Le gouvernement se prépare à envoyer la démarcation à Arbitrazh

Le gouvernement du Kosovo prévoit que la question de la démarcation avec le Monténégro sera résolue même par l'intermédiaire du tribunal d'Arbitrazhi si l'État voisin refuse d'ouvrir à nouveau cette question. Le premier effort d'État du Kosovo, visant à reprendre la démarcation de la frontière entre le Kosovo et le Monténégro, a été rejeté [...]
Le gouvernement du Kosovo prévoit que la question de la démarcation avec le Monténégro sera résolue même par l'intermédiaire du tribunal d'Arbitrazhi si l'État voisin refuse d'ouvrir à nouveau cette question.
Le premier effort d'État du Kosovo, par le biais de pourparlers visant à reprendre la démarcation de la frontière entre le Kosovo et le Monténégro, a été rejeté par ce dernier.
Au cours de la visite officielle que le ministre des Affaires étrangères du Kosovo, Behgjet Pacolli, a faite à cet État, il a reçu des réponses claires selon lesquelles la démarcation est une question fermée pour eux.
C'est ce que Srdjan Darnovolic a suggéré à Pacolli.
Mais, au sein du Gouvernement du Kosovo, ils croient toujours qu'il y a place pour des discussions sur cette question.
Le directeur du Bureau de la communication du gouvernement Haradinaj a déclaré qu'il y a longtemps, de hauts responsables de l'État au Monténégro se sont déclarés prêts pour des pourparlers.
“Plus tôt, les hauts responsables de l'État de la République du Monténégro ont été déclarés prêts à négocier avec la partie du Kosovo pour clarifier le processus de démarcation de la frontière entre les deux États. Dans les mêmes vagues, Srdjan Darnovolic, haut diplomate monténégrin, a déclaré le Monténégro, que le côté monténégrin sera ouvert à des discussions avec des amis et partenaires du Kosovo”, a dit Matoshi sur le news.net.
Toutefois, les récentes déclarations de responsables monténégrins, y compris Daranovic, n'indiquent pas que mon nouvel État OTAN est prêt à renégocier l'accord signé à Vienne le 26 août 2015.
“Je pense que les institutions du Kosovo prendront la décision de ratifier l'accord frontalier, étant donné que les frontières qui existaient dans l'ancienne République de Yougoslavie ont été prouvées par nos deux commissions et une commission internationale.
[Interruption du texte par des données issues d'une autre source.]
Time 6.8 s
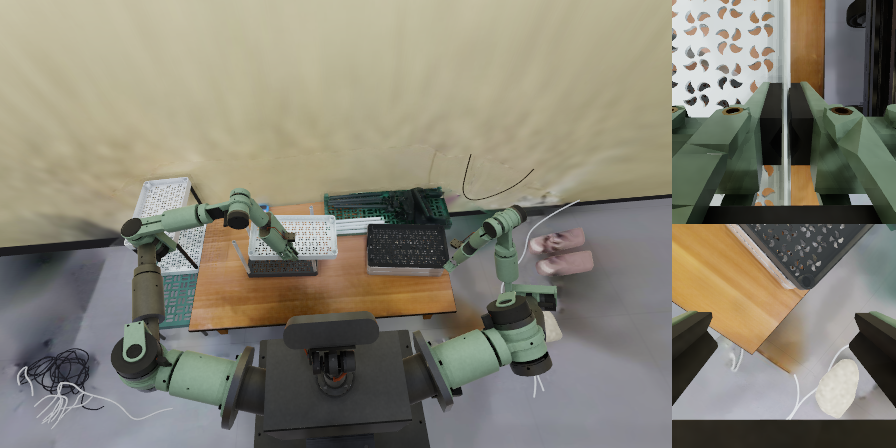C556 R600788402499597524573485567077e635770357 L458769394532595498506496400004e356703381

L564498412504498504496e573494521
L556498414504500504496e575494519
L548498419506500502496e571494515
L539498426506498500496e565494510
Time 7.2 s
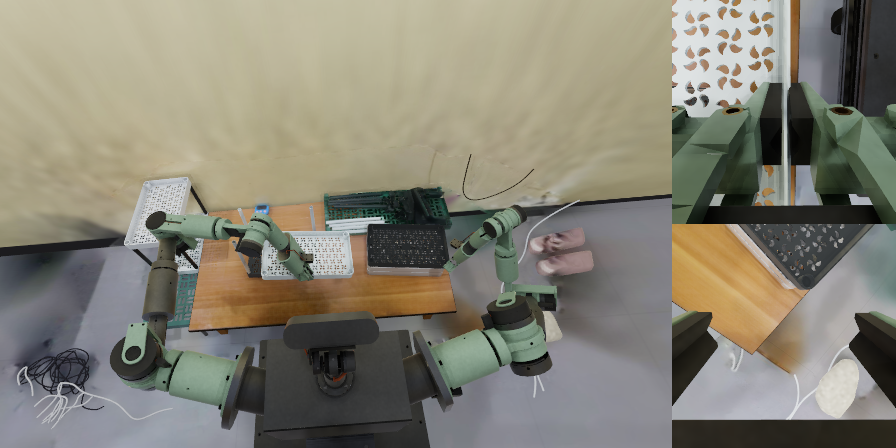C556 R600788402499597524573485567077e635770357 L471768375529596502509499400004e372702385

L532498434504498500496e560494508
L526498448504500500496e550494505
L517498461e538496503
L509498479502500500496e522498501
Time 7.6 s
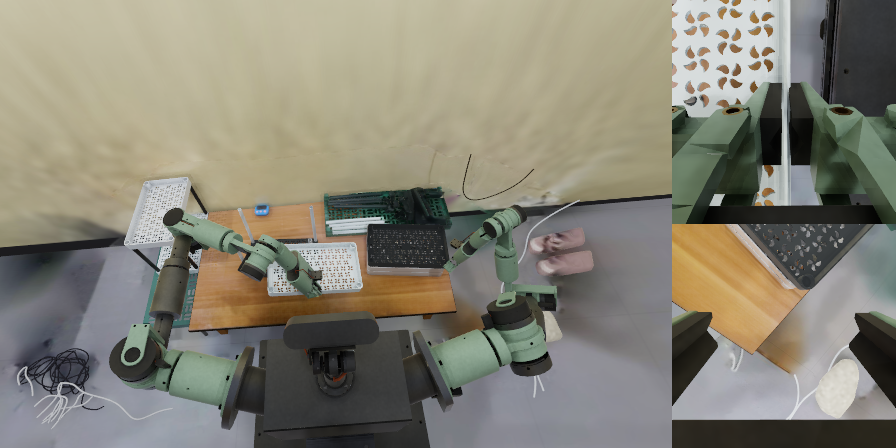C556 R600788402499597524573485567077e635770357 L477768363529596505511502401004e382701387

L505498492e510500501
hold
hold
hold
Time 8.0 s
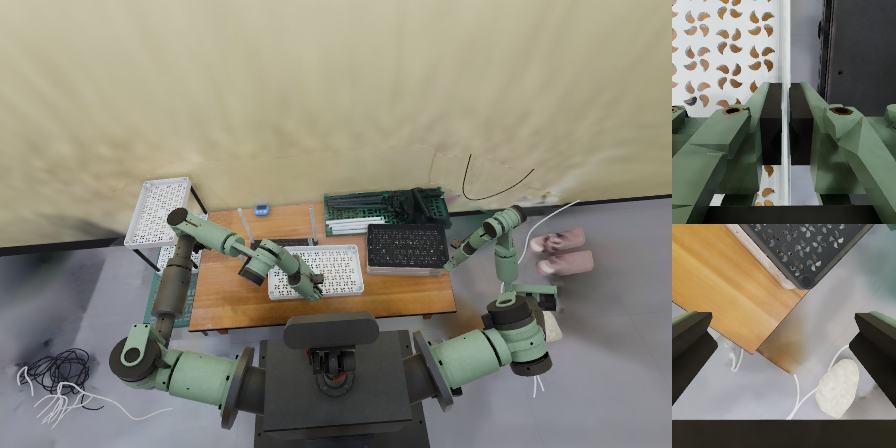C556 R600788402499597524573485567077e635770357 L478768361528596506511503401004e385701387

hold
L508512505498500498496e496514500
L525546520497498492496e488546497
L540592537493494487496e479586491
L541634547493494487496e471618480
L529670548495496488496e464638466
Comme je l'ai dit plus tôt, la démarcation entre les deux pays est un travail accompli”, a déclaré le meilleur diplomate monténégrin après avoir rencontré Pacolli.
Mattos dit, cependant, que l'accord de Vienne prévoit des corrections et aussi envoyer à Arbitrazh.
Le gouvernement Haradinaj s'attend à achever le processus et à voir le rapport détaillé de la Commission d'État, puis à prendre les mesures de conformité de la constitution et des lois en vigueur. Nous vous rappelons que l'Accord de Vienne du 26 août 2015, l'article 2 de cet accord n'exclut pas la possibilité de corriger le processus, mais qu'il contient également la disposition qui détermine que si les parties conviennent de modifier et de respecter les dispositions de l'Accord, il peut également y avoir une demande d'arbitre international”, Matos a dit au sujet de news.net.
Ramusha Haradinaj, qui a pris le poste de premier ministre, a commencé à travailler sur la démarcation, licencier la Commission d'État, qui avait dirigé le travail et nommer une nouvelle commission.
D'après l'accord de 2015, le Kosovo aurait perdu 8 000 hectares de territoire.